3

По узкой винтовой лестнице поднимались молча. Лестница была настолько крутой, что Софи, которая шла первой, думала только о том, как бы не оступиться и не наступить монахине на голову. Нервозность и крутой подъем поглотили все ее внимание, она даже не заметила, как лестница кончилась. Проведя рукой по шершавой стене и не нащупав ручки двери или чего-нибудь подобного, Софи обернулась, чтобы спросить, куда идти дальше, и к вящему ужасу обнаружила, что спрашивать некого: ее сопровождающая исчезла. А на том месте, где она только что стояла, возникла каменная стена. Слабея от страха, Софи принялась царапать острыми когтями каменную кладку. «Зачем они решили замуровать меня? — дрожала в голове беспомощная мысль. — Неужели из-за сокровищ? Но я ведь даже не успела показать им кольцо...»
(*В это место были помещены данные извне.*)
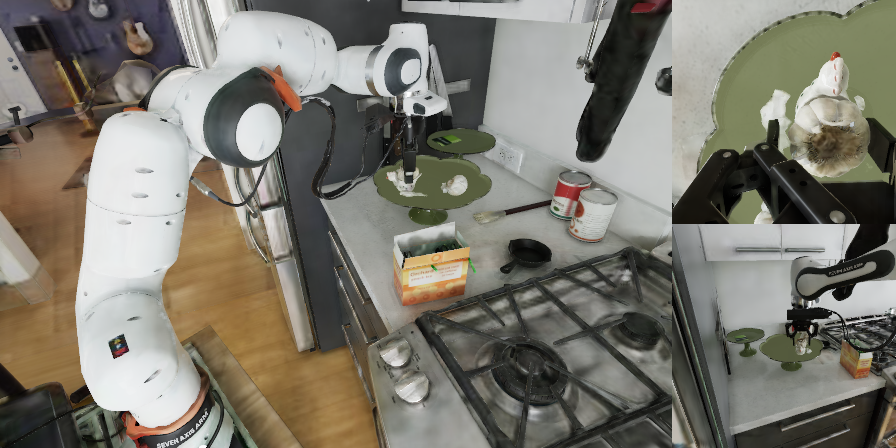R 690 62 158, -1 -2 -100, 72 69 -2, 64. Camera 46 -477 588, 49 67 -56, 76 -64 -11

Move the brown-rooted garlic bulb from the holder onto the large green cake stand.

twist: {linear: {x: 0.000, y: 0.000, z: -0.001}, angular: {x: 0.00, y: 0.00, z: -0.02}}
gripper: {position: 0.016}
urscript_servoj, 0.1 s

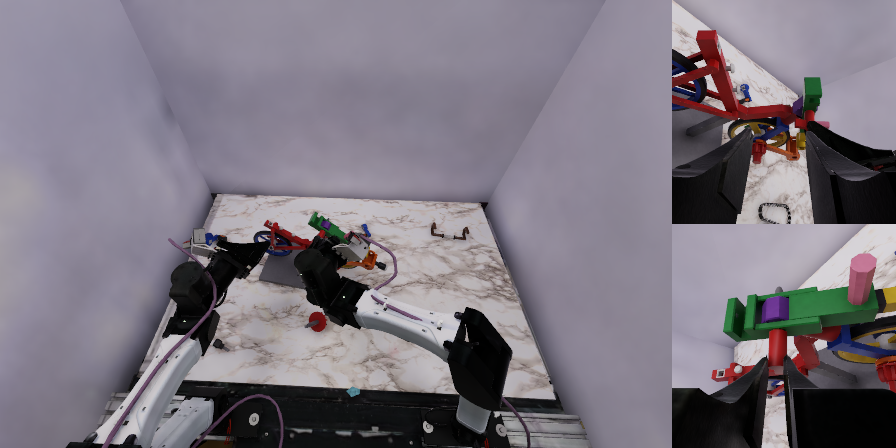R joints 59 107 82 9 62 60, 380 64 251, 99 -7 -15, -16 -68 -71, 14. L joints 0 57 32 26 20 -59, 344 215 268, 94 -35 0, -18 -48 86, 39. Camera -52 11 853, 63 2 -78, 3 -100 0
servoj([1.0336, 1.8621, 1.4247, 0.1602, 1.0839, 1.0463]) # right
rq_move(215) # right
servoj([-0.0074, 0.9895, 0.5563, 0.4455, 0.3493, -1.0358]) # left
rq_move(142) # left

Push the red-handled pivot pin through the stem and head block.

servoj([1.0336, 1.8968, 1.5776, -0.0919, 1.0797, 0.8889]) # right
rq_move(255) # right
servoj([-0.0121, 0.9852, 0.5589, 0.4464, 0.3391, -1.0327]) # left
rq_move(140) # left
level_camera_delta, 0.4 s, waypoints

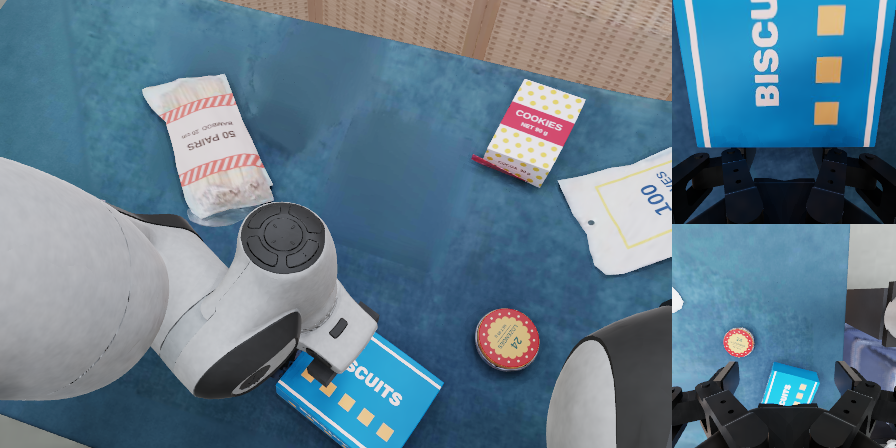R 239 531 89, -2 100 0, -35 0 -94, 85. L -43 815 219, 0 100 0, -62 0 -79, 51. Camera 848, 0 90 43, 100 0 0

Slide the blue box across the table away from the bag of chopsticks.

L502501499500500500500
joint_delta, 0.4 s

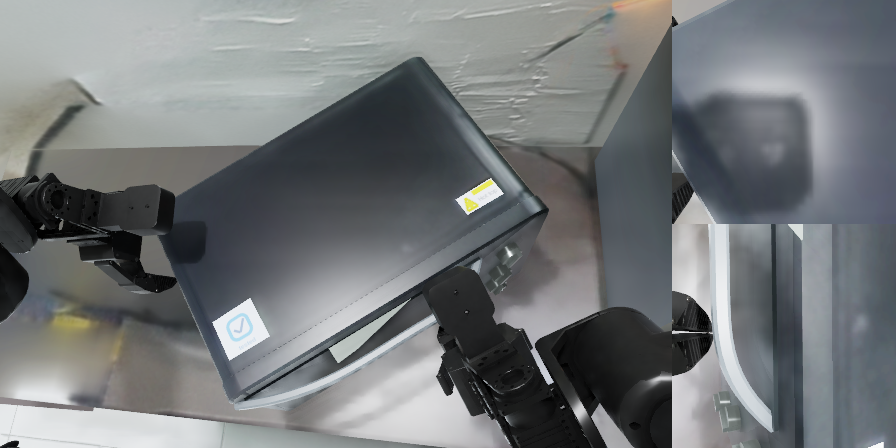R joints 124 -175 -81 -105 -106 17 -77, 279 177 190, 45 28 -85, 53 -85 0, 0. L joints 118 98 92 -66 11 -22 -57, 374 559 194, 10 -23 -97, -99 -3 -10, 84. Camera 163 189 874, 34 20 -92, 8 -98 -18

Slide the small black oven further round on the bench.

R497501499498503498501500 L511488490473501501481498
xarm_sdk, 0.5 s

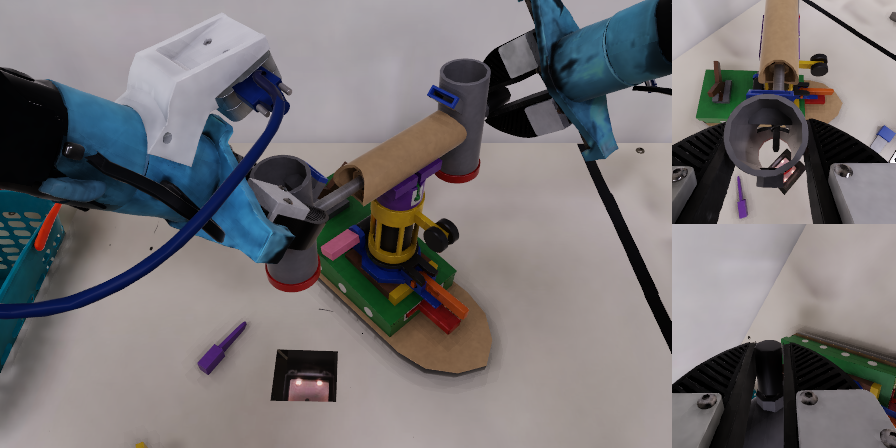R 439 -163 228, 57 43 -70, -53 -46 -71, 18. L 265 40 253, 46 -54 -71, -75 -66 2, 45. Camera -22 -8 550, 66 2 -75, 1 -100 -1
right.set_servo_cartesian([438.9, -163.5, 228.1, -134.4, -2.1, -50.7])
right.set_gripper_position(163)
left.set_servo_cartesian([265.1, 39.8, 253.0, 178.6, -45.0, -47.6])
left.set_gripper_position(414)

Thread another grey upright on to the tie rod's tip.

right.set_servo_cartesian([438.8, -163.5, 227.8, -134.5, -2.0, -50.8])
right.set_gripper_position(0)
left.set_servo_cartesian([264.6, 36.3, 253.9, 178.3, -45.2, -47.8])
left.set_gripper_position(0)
Откуда-то сбоку послышался металлический скрежет, и внезапно на Софи обрушился яркий луч света. Закрыв лицо руками, не осознавая, что делает, вдова буквально бросилась в этот сноп света. «Ангелы, ангелы небесные пришли забрать меня, — бормотала она, не в силах оторвать лицо от ладоней. — Ангелы с белоснежными крыльями пришли забрать меня навсегда...»

Поразительно, но даже в момент сильнейшего душевного потрясения молодая вдова была абсолютно уверена, что в лучшем из миров встречать ее будут исключительно херувимы в белых одеждах, а не пара загорелых брюнетов с рогами и хвостами.

— Что с вами, дитя мое?

Софи застыла. Голос был женским. Но ведь Бог не мог быть женщиной. По крайней мере, так уверяло миллиарда три мужчин.

Рискнув, наконец, приоткрыть один глаз, Софи обнаружила, что она вовсе не на облаке и не перед вратами рая, а в длинном зале с высоким потолком и высокими узкими окнами. На стенах висели огромные иконы, вдоль стен и по углам стояли деревянные скульптуры святых. Окна украшали витражи из жизни святого семейства. Вокруг не было ни души.

Не понимая, как здесь оказалась, Софи оглянулась, и кровь снова застыла в ее жилах — теперь не только лестница, а и вовсе все исчезло: позади нее не было вообще никакого проема.

С трудом преодолев суеверный страх, Софи подошла к стене и провела рукой по шероховатой поверхности. Ни единой трещины.

— Кажется, мы напугали вас?

Софи снова заозиралась. Она не понимала, кто с ней разговаривает.

— ...Нашей обители более девятисот лет, — продолжил голос, — здесь много потайных ходов и хитроумных дверей. Не бойся, дитя мое, дверь есть, но она находится за иконой. Той, перед которой ты стоишь.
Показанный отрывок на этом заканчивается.